Was ist der Stand von Open Access in der Schweizer Forschungslandschaft?
Forschungsergebnisse interessieren. Deshalb haben die Rektorenkonferenz der Schweizerischen Universitäten (CRUS) und der Schweizerische Nationalfonds (SNF) im Jahre 2006 die Berliner Deklaration zu Open Access unterzeichnet. Die Unterzeichner verpflichten sich, Open Access (OA) zu unterstützen und in ihren Institutionen einzuführen.

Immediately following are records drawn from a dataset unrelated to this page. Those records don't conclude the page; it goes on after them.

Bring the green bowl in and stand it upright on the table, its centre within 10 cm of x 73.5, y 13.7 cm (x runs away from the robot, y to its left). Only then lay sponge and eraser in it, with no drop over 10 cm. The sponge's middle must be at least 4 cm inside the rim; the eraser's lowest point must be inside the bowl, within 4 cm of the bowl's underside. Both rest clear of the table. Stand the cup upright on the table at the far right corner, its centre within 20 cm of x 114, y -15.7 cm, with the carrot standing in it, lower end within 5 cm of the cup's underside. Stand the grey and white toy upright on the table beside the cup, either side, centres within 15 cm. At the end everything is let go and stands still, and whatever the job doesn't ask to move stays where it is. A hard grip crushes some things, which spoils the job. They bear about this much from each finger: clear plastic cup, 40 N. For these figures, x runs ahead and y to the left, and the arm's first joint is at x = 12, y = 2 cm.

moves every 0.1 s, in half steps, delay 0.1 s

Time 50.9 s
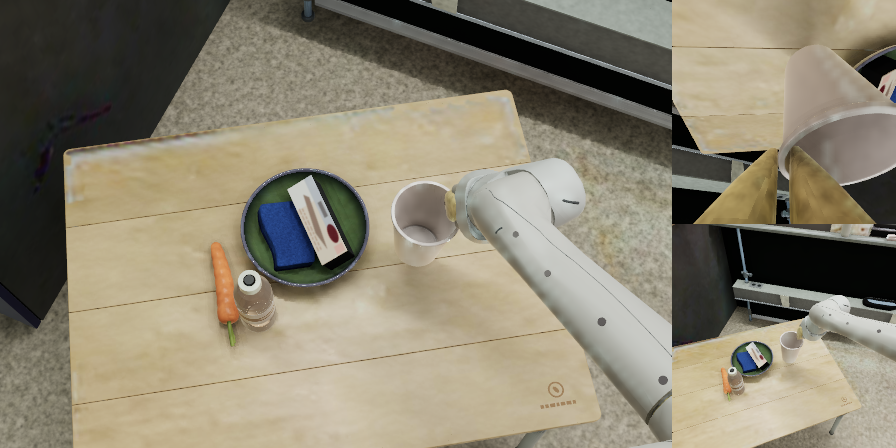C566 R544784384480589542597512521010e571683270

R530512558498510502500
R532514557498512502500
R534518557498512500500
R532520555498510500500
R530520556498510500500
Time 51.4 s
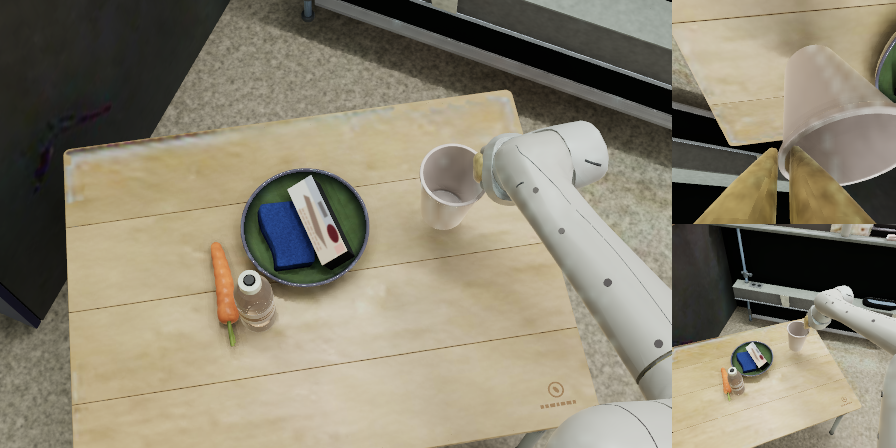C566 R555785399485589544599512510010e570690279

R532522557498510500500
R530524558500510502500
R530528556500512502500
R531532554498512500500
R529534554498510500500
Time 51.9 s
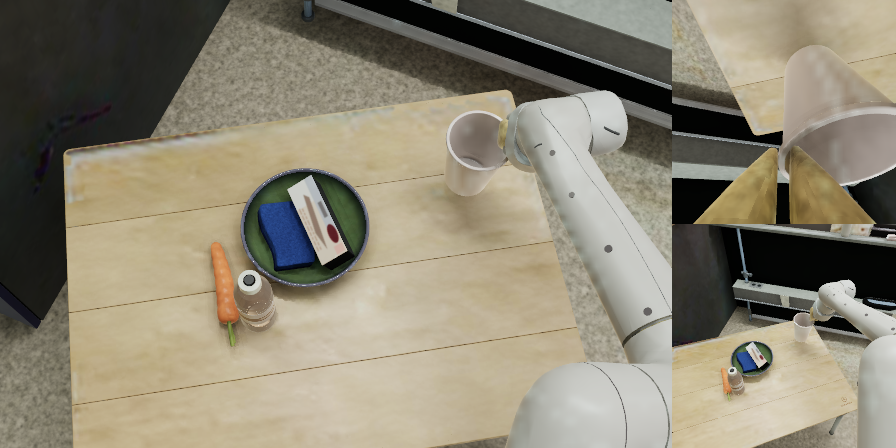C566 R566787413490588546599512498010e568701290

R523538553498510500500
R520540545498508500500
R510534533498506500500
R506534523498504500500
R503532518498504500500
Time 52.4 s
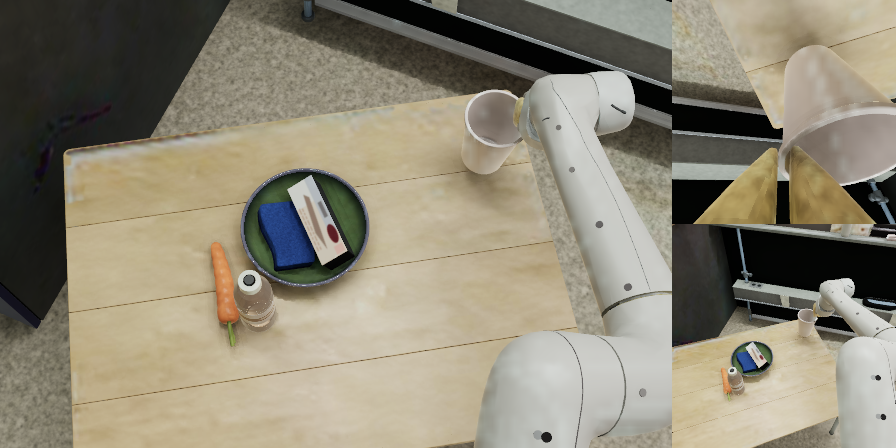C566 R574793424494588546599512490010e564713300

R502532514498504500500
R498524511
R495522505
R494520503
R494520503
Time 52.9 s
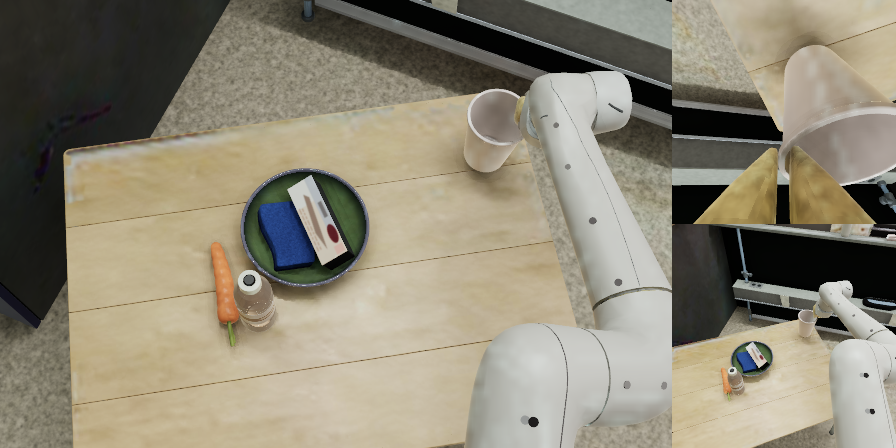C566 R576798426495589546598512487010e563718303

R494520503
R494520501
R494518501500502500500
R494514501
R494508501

Mit öffentlichen Mitteln geförderte Forschung sollte – nicht zuletzt im Interesse der Wissenschaft selbst – auch möglichst gut öffentlich und gebührenfrei zugänglich sein. SNF
Acht Jahre sind seit der Unterzeichnung der Berliner Deklaration durch die Schweizer Rektorenkonferenz vergangen. Was ist der Stand?
Ablagen und Richtlinien
Alle Universitäten haben institutionelle Ablagen (sogenannte Repositories) für Archivierung von Open Access Publikationen aufgebaut und die meisten haben Richtlinien erlassen.
Nachfolgende Tabelle zeigt den Open Access Stand für die Schweizer Universitäten mit medizinischer oder mit „Life Science“ Forschung.
Open Access Stand der Universitäten mit medizinischer oder mit „Life Science“ Forschung. Eigene Recherche, Stand: Mai 2014.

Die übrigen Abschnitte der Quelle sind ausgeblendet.